When night fell again, Grace and Jazz said their goodbyes and packed their bags with essentials and whatever belongings were worth carrying while running for their lives. That’s what it came down to, really. Anything in your bag slowed you down, so if it didn’t contribute directly to your survival, it better have some significant sentimental value. For me, I had nothing but a change of underwear, a change of socks, a plastic poncho, a synthetic down coat that was warm and could be balled and packed in the space of my fist. I carried food, ammo, water, lighters, and a few other such things. The only sentimentality attached to my kit was the Hello Kitty bag itself. But it was only along because it had proven so damn resilient, holding up to all the abuse I put it through. At least that’s what I told myself most of the time. At other times, it felt like my good luck charm.
Without much trouble, Murphy and Grace heisted the Humvee we
’d spotted on the bridge the night before. The resident Whites on the bridge got pretty pissed about it but could only chase so far.
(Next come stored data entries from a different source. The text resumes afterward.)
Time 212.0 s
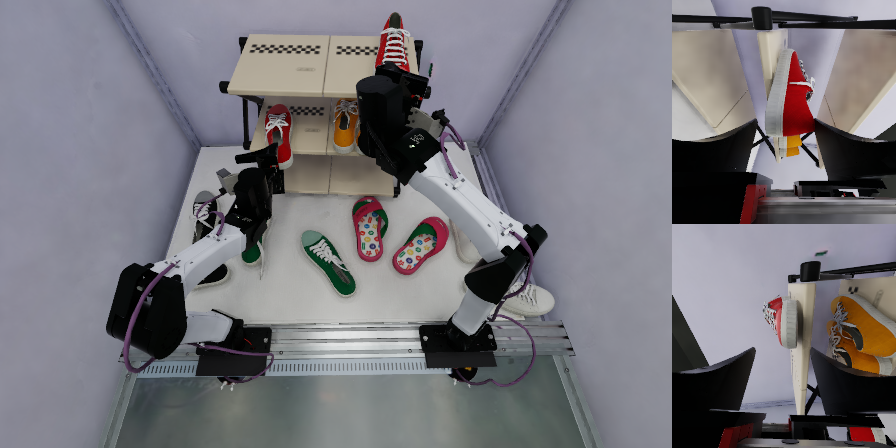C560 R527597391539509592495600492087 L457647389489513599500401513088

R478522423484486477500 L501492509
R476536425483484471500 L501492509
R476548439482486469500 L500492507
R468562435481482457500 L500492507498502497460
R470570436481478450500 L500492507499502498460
With Murphy driving that vehicle using his night vision goggles, me behind the wheel of the electric Mustang, with the girls, Fritz, and Gabe along, we zigzagged our way out of town and started navigating the narrow country roads east toward Aggieland.
Slow Burn Book 8, ‘Grind’
Chapter 1
If only you could get your family far enough away or get there fast enough.
If only.
Maybe to Grandma’s house.
Or Uncle Jim’s.
If you could get to that safe bug-out cabin in the woods.
If only.
But there’s all that goddamn traffic.
And there you sit, thinking that instead of having spent the extra $2,500 on the four-wheel drive option that would have let you tear ass cross country and get off these goddamn clogged roads, you’d opted instead for the two-wheel drive model and spent the difference on that fucking giant flat screen television, so you could see even the tiniest of details, HD-clarified to the point of perverse intrusiveness. Like those tiny glistening bubbles of sweat on the football players’ skin when they were hammering it on fourth and one.
Sweat bubbles?
How fucking important are those details in the grand apocalyptic view of a highway clogged with cars all the way from San Antonio to Dallas, maybe beyond? Hell, maybe every damned highway in the country is constipated with four-wheeled steel, stalling in the heat, running out of gas, waiting for what all the panicked rumors said was coming.
Virus!
Worse. People—regular people—turned monster.
You don’t believe it even though you saw them on the TV with your own two eyes. You saw them on the Internet. Coworkers shared videos on your phone. You told yourself over and over again there had to be a rational explanation.
But there wasn’t one. Only terrifying truths.
And you’re afraid those truths will turn every one of these fucking cars into coffins full of diminutive corpses and fat, dead parents.